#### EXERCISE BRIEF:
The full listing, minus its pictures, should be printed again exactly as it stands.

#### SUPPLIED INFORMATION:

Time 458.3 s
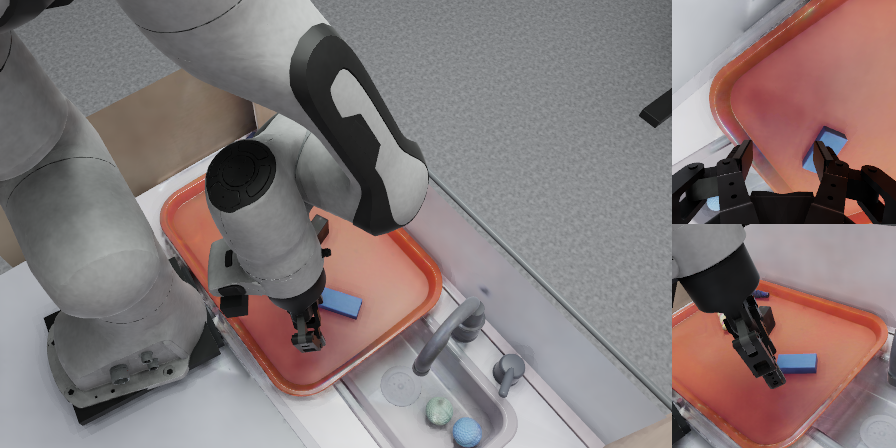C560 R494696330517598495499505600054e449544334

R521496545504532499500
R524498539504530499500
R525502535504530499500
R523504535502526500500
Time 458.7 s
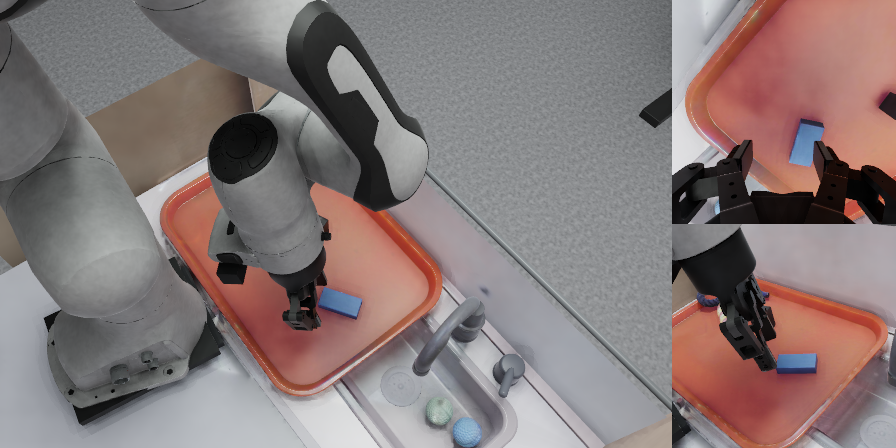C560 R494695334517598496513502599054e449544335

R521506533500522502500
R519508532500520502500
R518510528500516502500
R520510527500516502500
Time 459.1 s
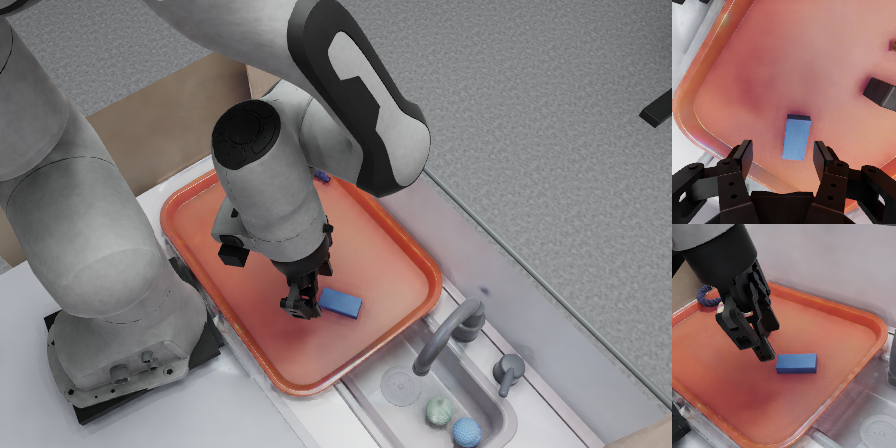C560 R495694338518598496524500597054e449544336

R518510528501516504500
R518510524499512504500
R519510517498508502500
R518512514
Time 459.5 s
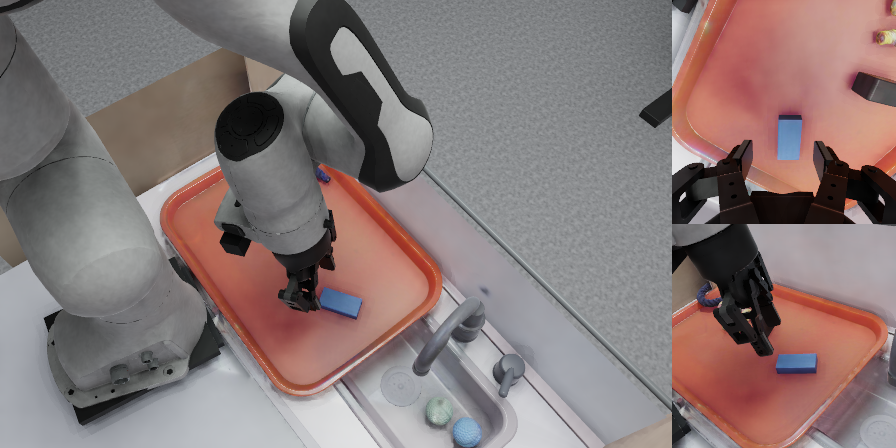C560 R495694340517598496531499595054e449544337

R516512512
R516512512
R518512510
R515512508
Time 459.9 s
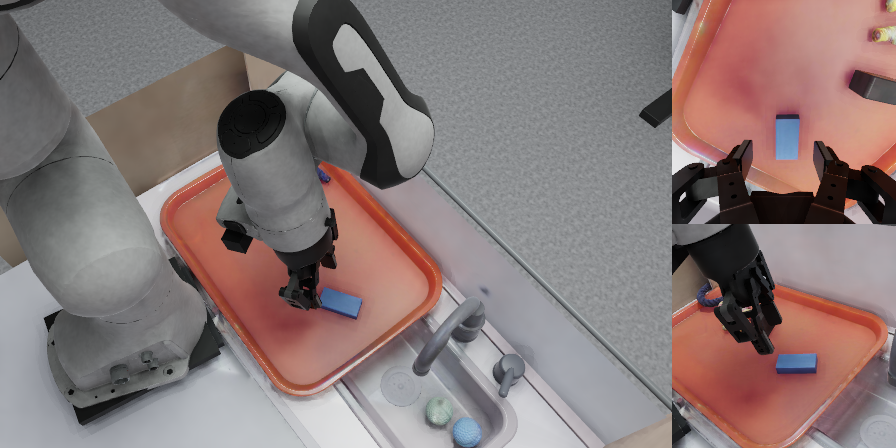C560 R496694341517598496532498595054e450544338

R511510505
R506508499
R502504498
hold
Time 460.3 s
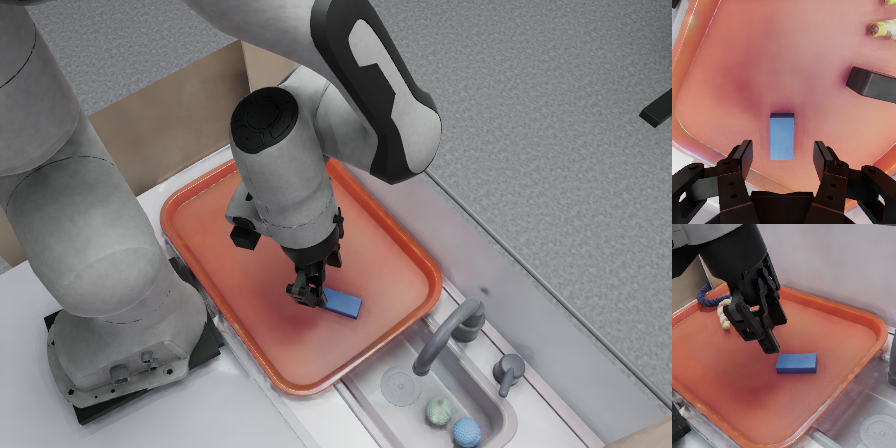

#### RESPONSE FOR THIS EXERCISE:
Time 458.3 s
C560 R494696330517598495499505600054e449544334

R521496545504532499500
R524498539504530499500
R525502535504530499500
R523504535502526500500
Time 458.7 s
C560 R494695334517598496513502599054e449544335

R521506533500522502500
R519508532500520502500
R518510528500516502500
R520510527500516502500
Time 459.1 s
C560 R495694338518598496524500597054e449544336

R518510528501516504500
R518510524499512504500
R519510517498508502500
R518512514
Time 459.5 s
C560 R495694340517598496531499595054e449544337

R516512512
R516512512
R518512510
R515512508
Time 459.9 s
C560 R496694341517598496532498595054e450544338

R511510505
R506508499
R502504498
hold
Time 460.3 s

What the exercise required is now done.